We wish to thank you for giving us the opportunity to revise and improve our work.

In this revised version we took into consideration the reviewer 2’ criticisms and modified the text accordingly.

Moreover, whole manuscript has been reviewed by native English speaker.

All alterations in the revised manuscript are tracked using the "Track Changes" function in Microsoft Word.

We believe that following the reviewers’ suggestions the new version has been much improved, and hope that it is now suitable for the publication in your journal.

Below is our response to the your comments point to point

Yours sincerely

Katia Mareschi

Comments and Suggestions for Authors

The aim of this study was to compare two kinds of Human Platelet Lysates (HPL), a standard one (HPL-E) and a new one (HPL-S). From the same pool of human platelets, two batches of HPLs were obtained, the HPL-E (obtained by repeated freezing and thawing cycles) and the HPL-S (produced through the addition of Ca-gluconate to form a clot and its subsequent mechanical wringing). They subsequently investigated the biochemical and functional properties of the secretome released by mesenchymal stem cells (MSCs) isolated from Bone Marrow (BM) cultured with the addition of the two different HPLs. The data show that there is no significant difference between the secretomes obtained from MSCs cultivated with HPL-E and HPL-s. The authors conclude that a possible substitution of the standard HPL (HPL-E) with the new, safer and more GMP compliant lysate (HPL-S) is possible.

Overall, the data are well described but represent only a marginal advancement of the paper just published by the same group on the same topic.         

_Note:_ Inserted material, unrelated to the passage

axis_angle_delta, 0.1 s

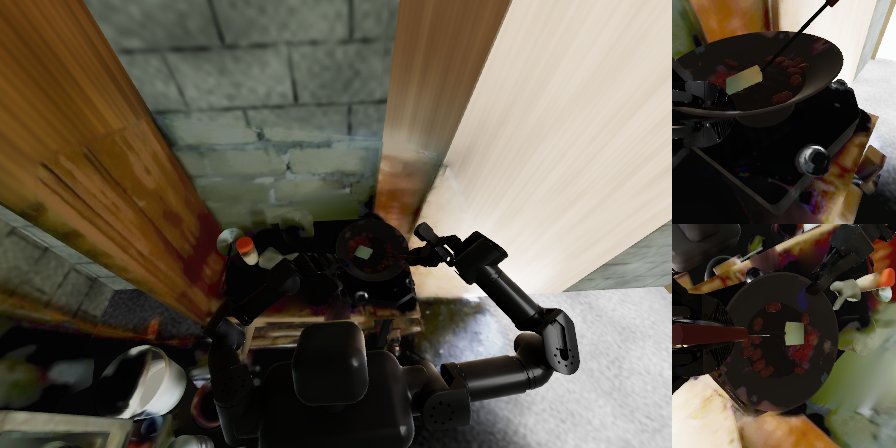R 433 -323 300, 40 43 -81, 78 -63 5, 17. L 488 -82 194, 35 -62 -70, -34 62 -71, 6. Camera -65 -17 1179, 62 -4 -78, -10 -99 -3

Int. J. Mol. Sci. 2022, 23(6), 3234; https://doi.org/10.3390/ijms23063234

Yes . it is true, we have recently published a manuscript where a part of the material and methods      is the same. However, in this manuscript we performed more analyses to verify that MSCs isolated with a new HPL preserve all MSC immunophenotypic, and multipotent characteristics as described by The International Society for Cellular Therapy (ISCT) position statement (Dominici et al 2006). Then, we also performed additional experiments focusing our attention on the secretome isolated from MSCs with a standard HPL and the new HPL. We have submitted almost simultaneously the 2nd manuscript      in which  the focus and experimental designs are completely different. Finally, the experiments described in this manuscript have allowed us to validate the isolation and expansion method of BM-MSCs with the HPL because we demonstrated that new HPL preserved also the chemical characteristics and biological activity of lyo-secretome isolated by ultrafiltration. We have modified the ref 9 and specified the differences in the text in the  introduction, material &methods and the discussion

Also, it is not clear whether GMP conditions have now been reached.

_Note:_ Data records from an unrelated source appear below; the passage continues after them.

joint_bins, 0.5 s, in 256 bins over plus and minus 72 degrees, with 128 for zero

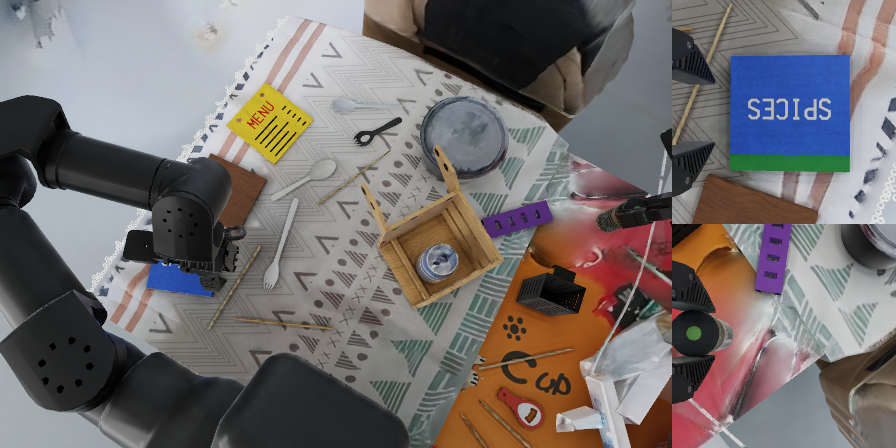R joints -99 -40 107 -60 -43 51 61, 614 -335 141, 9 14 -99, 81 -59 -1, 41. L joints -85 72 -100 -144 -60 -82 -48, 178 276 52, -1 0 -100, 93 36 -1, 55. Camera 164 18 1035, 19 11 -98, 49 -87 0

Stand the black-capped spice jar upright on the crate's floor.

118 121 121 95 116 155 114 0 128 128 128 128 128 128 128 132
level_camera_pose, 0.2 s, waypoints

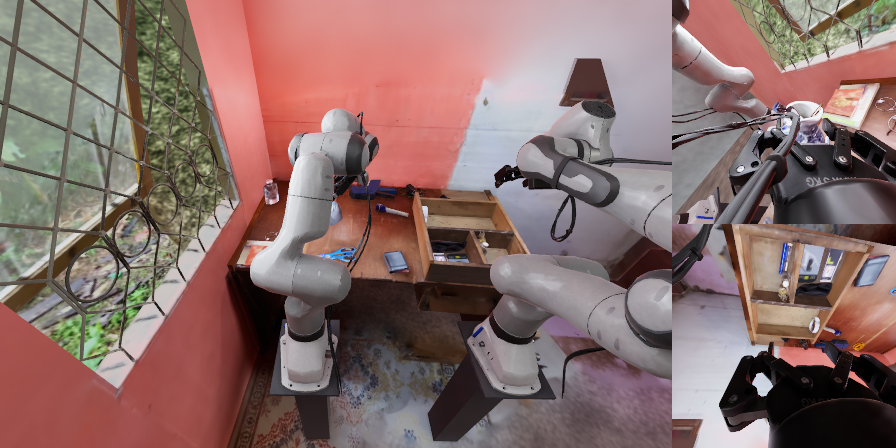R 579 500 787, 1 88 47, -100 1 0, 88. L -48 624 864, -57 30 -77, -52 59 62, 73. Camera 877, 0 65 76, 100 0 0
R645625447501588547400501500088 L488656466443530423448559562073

This manuscript describes a validation process necessary to perform a change control in MSC manufacturing process, according to GMP conditions

Author Response File: Author Response.pdf

Round 2

Reviewer 1 Report

I am happy for the authors amendments and comments for the manuscript. I am happy to accept this manuscript to be published in the IJMS journal.

Reviewer 2 Report

Overall, the authors show that there are no differences between the secretome obtained from MSCs cultivated with HPL-E or HPL-S. An important conclusion is that substitution of the standard HPL-E with the new, safer and more GMP-compliant HPL-S is possible and makes Lyo-secretomes derived from MSCs cultivated with HPL-S also more compliant with required GMP standards.

The authors responded to most comments made and improved the paper.